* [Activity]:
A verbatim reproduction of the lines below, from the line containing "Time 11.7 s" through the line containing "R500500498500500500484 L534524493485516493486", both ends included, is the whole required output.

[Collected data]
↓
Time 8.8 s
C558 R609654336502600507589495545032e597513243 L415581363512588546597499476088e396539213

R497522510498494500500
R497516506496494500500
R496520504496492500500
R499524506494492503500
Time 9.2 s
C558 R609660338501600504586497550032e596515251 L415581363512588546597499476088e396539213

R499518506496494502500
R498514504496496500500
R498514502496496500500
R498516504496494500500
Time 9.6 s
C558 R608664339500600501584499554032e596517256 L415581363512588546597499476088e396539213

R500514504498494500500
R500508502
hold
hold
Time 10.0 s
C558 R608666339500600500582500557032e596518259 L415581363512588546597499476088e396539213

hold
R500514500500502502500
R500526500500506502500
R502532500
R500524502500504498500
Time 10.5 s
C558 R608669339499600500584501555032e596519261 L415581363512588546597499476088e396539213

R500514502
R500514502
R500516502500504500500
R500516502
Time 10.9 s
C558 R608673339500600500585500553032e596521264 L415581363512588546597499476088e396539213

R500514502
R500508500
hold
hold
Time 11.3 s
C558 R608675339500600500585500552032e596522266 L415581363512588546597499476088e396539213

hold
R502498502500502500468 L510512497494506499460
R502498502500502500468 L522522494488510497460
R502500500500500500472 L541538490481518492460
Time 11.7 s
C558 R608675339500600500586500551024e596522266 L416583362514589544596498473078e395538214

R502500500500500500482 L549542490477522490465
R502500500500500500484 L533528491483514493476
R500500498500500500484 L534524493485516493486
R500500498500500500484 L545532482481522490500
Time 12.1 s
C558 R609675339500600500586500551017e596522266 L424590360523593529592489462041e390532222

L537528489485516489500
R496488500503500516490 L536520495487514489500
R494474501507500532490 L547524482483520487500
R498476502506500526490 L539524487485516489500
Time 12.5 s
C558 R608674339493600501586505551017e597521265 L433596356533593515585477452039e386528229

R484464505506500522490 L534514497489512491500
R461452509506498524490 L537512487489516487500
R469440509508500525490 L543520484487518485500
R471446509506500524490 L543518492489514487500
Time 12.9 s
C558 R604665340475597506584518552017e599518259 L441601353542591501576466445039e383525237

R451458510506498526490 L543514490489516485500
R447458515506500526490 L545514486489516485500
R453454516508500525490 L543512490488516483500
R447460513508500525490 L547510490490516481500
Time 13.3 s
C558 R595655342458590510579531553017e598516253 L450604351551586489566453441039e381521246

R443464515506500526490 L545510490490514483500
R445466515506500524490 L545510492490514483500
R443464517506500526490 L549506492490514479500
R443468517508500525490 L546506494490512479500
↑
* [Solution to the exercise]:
Time 11.7 s
C558 R608675339500600500586500551024e596522266 L416583362514589544596498473078e395538214

R502500500500500500482 L549542490477522490465
R502500500500500500484 L533528491483514493476
R500500498500500500484 L534524493485516493486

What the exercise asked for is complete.